Market insight in association with
FDA Approves First AI device to detect diabetic retinopathy
On 11 April the US Food and Drug Administration (FDA) announced the marketing approval of the first medical device to use artificial intelligence (AI) to detect more than a mild level of diabetic retinopathy, the most common cause of vision loss among diabetic patients and the leading cause of vision impairment among the US working-age population.
IDx-DR, the device developed by IDx LLC, is able to produce screening decisions without the need for clinician interpretation of retinal images, allowing the device to be used outside specialist centres, such as by primary care physicians.
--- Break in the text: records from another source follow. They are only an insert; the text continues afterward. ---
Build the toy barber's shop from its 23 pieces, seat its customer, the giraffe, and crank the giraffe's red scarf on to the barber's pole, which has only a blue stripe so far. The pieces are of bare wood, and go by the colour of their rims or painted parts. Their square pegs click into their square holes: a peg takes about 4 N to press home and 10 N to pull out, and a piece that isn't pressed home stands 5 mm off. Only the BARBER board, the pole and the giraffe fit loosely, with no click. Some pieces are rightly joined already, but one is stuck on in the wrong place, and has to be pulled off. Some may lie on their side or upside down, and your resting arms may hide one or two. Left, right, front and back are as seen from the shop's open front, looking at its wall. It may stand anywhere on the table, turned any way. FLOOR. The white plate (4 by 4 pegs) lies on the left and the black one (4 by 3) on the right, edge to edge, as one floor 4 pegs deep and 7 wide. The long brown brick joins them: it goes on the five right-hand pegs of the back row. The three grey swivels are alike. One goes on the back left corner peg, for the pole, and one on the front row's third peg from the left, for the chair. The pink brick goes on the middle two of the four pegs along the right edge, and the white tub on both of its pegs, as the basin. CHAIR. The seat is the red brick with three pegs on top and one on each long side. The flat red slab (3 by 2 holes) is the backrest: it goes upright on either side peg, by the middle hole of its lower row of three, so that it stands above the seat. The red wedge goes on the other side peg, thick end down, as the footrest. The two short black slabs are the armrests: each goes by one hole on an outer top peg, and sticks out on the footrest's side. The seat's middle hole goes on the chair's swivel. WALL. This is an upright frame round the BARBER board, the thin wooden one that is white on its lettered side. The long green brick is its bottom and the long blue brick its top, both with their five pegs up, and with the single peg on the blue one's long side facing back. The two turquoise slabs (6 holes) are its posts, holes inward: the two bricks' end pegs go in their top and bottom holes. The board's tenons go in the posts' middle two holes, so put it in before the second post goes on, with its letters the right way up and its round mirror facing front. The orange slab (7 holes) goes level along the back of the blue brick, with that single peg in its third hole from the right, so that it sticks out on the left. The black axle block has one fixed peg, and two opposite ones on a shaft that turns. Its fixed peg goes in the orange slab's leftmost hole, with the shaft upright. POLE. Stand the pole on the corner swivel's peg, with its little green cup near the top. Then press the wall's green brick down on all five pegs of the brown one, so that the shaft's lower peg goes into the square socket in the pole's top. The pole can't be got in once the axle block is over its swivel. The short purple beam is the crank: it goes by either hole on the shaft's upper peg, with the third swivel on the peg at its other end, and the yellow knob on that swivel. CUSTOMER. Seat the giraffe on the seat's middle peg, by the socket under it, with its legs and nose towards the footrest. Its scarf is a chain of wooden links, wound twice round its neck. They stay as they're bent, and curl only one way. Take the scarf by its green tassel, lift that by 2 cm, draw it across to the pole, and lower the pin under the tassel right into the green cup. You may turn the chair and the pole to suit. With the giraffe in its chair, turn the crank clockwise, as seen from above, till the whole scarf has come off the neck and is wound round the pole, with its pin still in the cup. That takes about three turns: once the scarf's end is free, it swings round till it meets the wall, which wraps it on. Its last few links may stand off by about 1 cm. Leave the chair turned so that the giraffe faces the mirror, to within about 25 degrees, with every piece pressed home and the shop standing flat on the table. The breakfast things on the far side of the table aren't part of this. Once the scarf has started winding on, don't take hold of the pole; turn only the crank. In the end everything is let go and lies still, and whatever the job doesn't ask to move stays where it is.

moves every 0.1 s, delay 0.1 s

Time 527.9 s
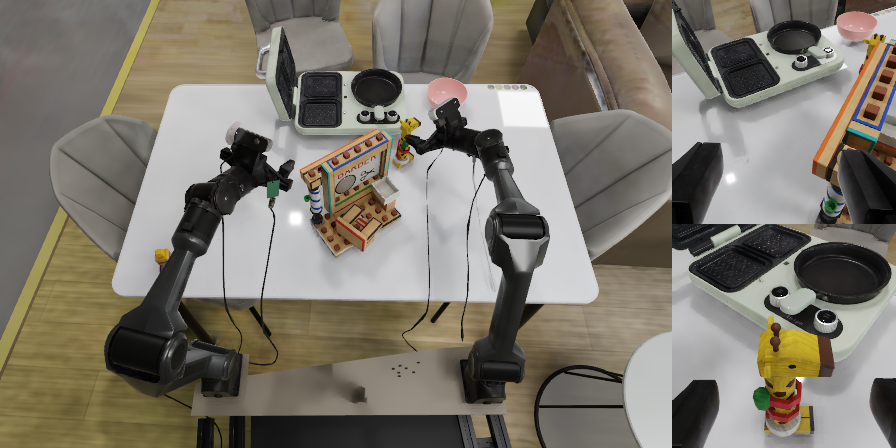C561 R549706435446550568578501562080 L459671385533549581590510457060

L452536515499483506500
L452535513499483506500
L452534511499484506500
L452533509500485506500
Not only will this device provide the opportunity to increase the screening rate of diabetic eye disease, which is currently underdiagnosed in the US, but will also reduce the burden to diabetic patients who are presently plagued by multiple, frequent visits to varying doctors and specialists.
This approval decision paves the wave for similar AI devices to enter the market. Dr. Malvina Eydelman, the director of the Division of Ophthalmic, and Ear, Nose and Throat Devices at the FDA’s Center for Devices and Radiological Health, noted in a press release that the agency pledges to “continue to facilitate the availability of safe and effective digital health devices that may improve patient access to needed healthcare.”
Increasing screening rates for earlier detection of diabetic retinopathy
In a clinical study involving retinal images from more than 900 diabetic patients, IDx-DR was able to correctly diagnose more than mild diabetic retinopathy 87.4% of the time, and was able to correctly diagnose negative for more than mild disease in 89.5% of cases.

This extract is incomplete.